Chapter 5 and 6 Summaries and Graphic Organizers
Chapter 5 Summary
Chapter five talks about lesson structure. It gives seven techniques to help teachers structure their lessons effectively to meet learners’ needs and expectations. These techniques include;
Do Now
The first technique is Do Now. This short pencil-to-paper activity awaits students as they enter the class, and they should and can start it without any guidance or direction from the teachers. The first step in any great lesson is to use Do Now techniques (Lemov 288). How a class starts sends a strong message to learners about the purpose, expectations, and culture of the community they are entering. Thus, teachers should be intentional about this. The ‘do now’ technique helps students participate in high-quality and productive work that challenges and interests them immediately and over time. This technique, when used in class, should meet three main criteria.
- It should be done in a safe place daily to be routine for all students.
- It should take the shortest time possible, five minutes, to complete and must be putting pencil to paper.

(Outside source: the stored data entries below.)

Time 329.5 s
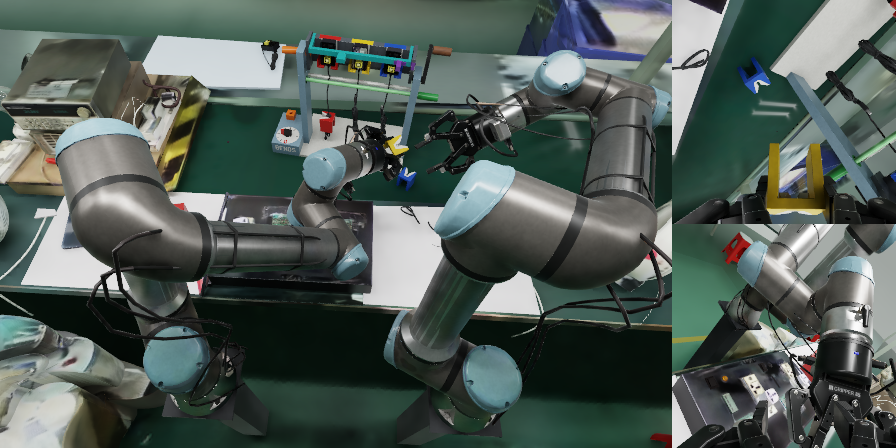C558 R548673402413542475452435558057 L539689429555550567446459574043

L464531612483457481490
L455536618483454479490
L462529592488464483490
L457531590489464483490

- Students should complete it without any direction, discussions, or materials not carried to class.
Take the Steps
The second technique is to take the steps. Usually, in teaching strong content, knowledge is vital, but it also has a downside. Therefore, experts carry with them the “curse of knowledge.” A curse of knowledge is a cognitive bias when a person or teacher communicating with learners assumes they have the background knowledge to understand a concept. For experts or professionals, it is hard to understand why things look hard for beginners. However, teachers must remember that what is obvious to them is never obvious to students. Thus, taking the lesson steps accurately is essential for learners to understand the concepts effectively. How can a teacher take the steps? The first thing is to break up new materials into phases and teach and practice them sequentially. Secondly, teachers can use work samples or annotated models rather than rubrics to assist learners in developing an understanding of the complex parts of a task. Finally, teachers should look for any overlooked points that seem obvious yet a source of confusion to learners. Some strategies that can make taking steps effective include using the guidance fading effect. As such, students should be given lots of explicit guidance initially to limit their working memory load, which will help transfer knowledge to long-term memory. Once learners are knowledgeable, that direction is needless and should fade out and be replaced by problem-solving. Also, using work samples instead of rubrics will help take steps.
Board = Paper
The board is equivalent to paper, meaning anything written on the board should be written on the paper/book. This means taking notes in class is a vital but easily disregarded skill that permits learners to review and organize material over the long run and in the short run during class when they are actively taking notes. Note-taking can make students prioritize and focus their attention on learning. Essentially, note-taking is a progressive habit that develops over time from a simple model in the elementary years to a more complex one in the college levels.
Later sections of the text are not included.